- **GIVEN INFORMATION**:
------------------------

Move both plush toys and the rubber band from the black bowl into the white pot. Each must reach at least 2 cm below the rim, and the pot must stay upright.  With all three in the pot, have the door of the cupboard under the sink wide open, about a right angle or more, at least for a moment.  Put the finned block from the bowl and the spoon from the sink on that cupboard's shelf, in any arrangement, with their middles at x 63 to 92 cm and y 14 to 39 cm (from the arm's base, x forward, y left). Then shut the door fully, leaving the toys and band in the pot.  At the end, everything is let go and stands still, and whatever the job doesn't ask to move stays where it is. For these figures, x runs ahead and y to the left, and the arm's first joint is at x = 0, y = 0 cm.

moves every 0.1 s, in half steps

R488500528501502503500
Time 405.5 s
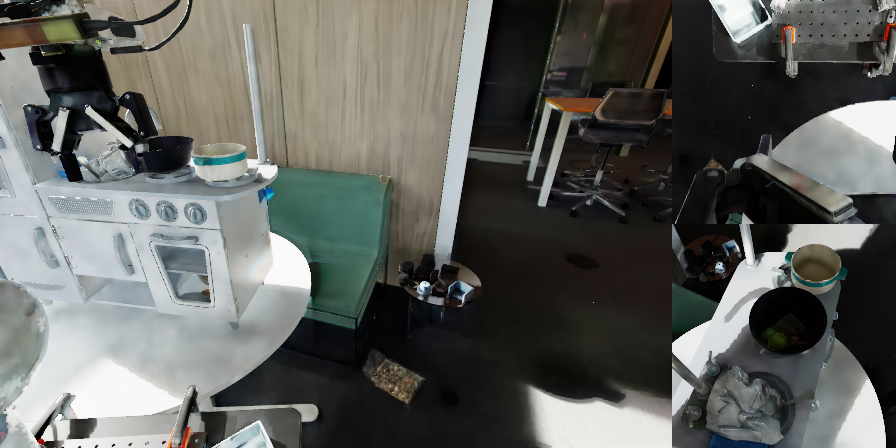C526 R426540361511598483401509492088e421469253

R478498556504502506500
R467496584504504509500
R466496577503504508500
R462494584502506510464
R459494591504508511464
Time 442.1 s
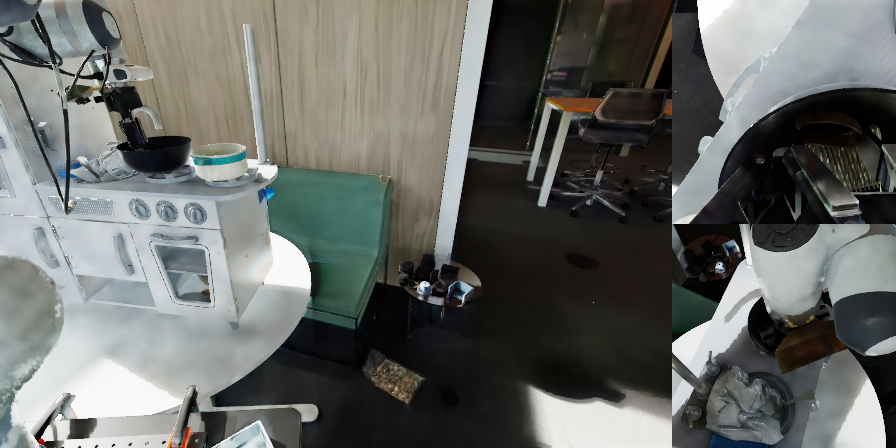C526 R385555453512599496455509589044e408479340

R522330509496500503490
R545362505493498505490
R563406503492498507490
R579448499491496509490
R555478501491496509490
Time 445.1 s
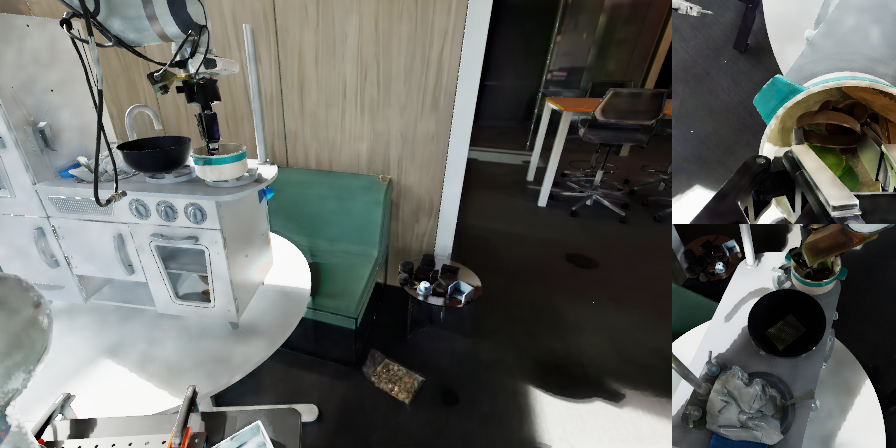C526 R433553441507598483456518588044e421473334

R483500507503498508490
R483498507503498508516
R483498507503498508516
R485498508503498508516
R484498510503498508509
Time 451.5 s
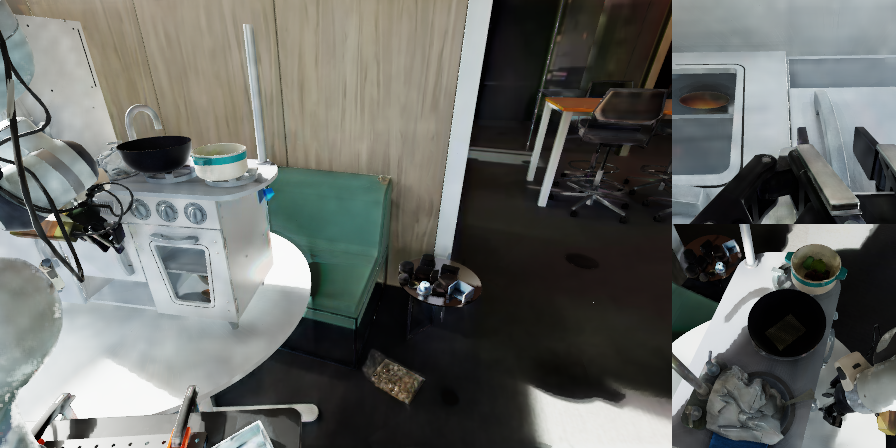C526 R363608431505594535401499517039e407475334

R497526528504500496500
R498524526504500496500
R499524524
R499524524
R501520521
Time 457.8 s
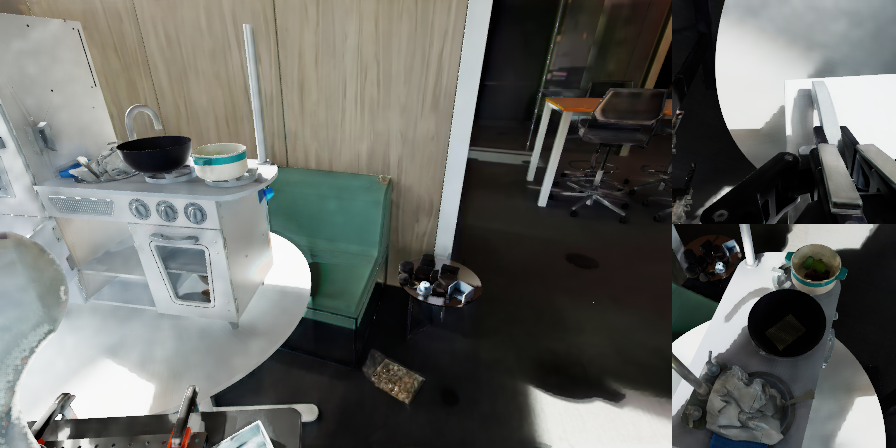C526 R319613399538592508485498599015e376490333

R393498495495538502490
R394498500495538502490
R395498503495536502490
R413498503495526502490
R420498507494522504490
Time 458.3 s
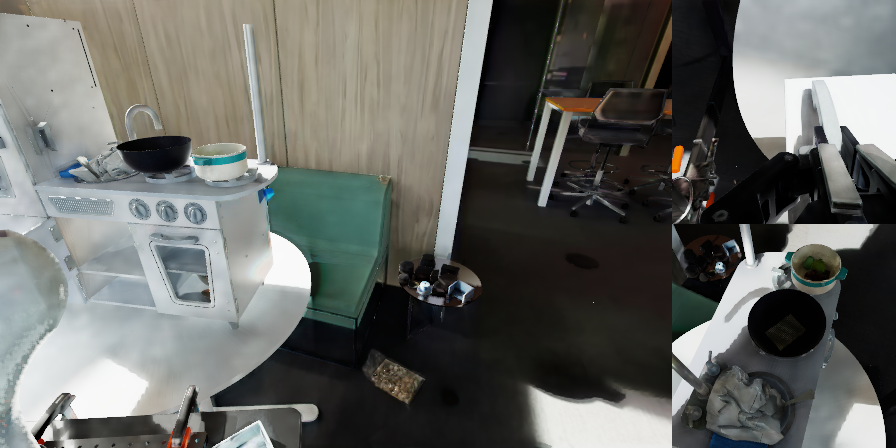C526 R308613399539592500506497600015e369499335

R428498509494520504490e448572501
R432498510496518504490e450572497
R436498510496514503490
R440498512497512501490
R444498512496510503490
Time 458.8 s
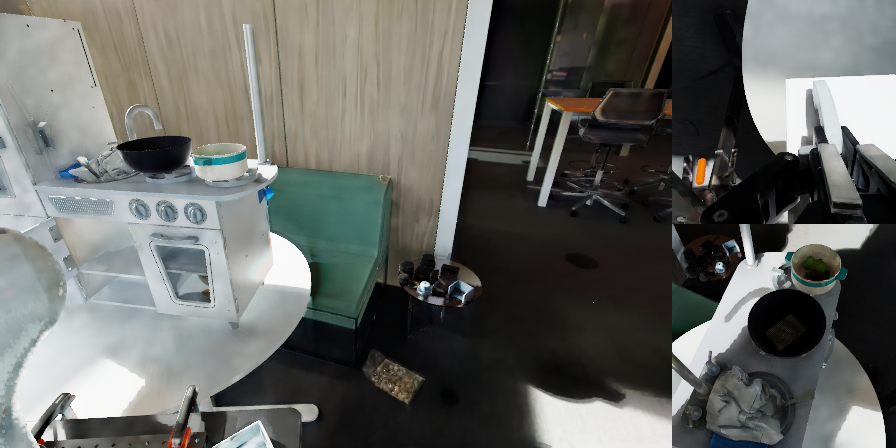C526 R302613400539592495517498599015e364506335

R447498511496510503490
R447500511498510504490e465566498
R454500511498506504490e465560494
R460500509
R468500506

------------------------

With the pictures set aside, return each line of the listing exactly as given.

Move both plush toys and the rubber band from the black bowl into the white pot. Each must reach at least 2 cm below the rim, and the pot must stay upright.  With all three in the pot, have the door of the cupboard under the sink wide open, about a right angle or more, at least for a moment.  Put the finned block from the bowl and the spoon from the sink on that cupboard's shelf, in any arrangement, with their middles at x 63 to 92 cm and y 14 to 39 cm (from the arm's base, x forward, y left). Then shut the door fully, leaving the toys and band in the pot.  At the end, everything is let go and stands still, and whatever the job doesn't ask to move stays where it is. For these figures, x runs ahead and y to the left, and the arm's first joint is at x = 0, y = 0 cm.

moves every 0.1 s, in half steps

R488500528501502503500
Time 405.5 s
C526 R426540361511598483401509492088e421469253

R478498556504502506500
R467496584504504509500
R466496577503504508500
R462494584502506510464
R459494591504508511464
Time 442.1 s
C526 R385555453512599496455509589044e408479340

R522330509496500503490
R545362505493498505490
R563406503492498507490
R579448499491496509490
R555478501491496509490
Time 445.1 s
C526 R433553441507598483456518588044e421473334

R483500507503498508490
R483498507503498508516
R483498507503498508516
R485498508503498508516
R484498510503498508509
Time 451.5 s
C526 R363608431505594535401499517039e407475334

R497526528504500496500
R498524526504500496500
R499524524
R499524524
R501520521
Time 457.8 s
C526 R319613399538592508485498599015e376490333

R393498495495538502490
R394498500495538502490
R395498503495536502490
R413498503495526502490
R420498507494522504490
Time 458.3 s
C526 R308613399539592500506497600015e369499335

R428498509494520504490e448572501
R432498510496518504490e450572497
R436498510496514503490
R440498512497512501490
R444498512496510503490
Time 458.8 s
C526 R302613400539592495517498599015e364506335

R447498511496510503490
R447500511498510504490e465566498
R454500511498506504490e465560494
R460500509
R468500506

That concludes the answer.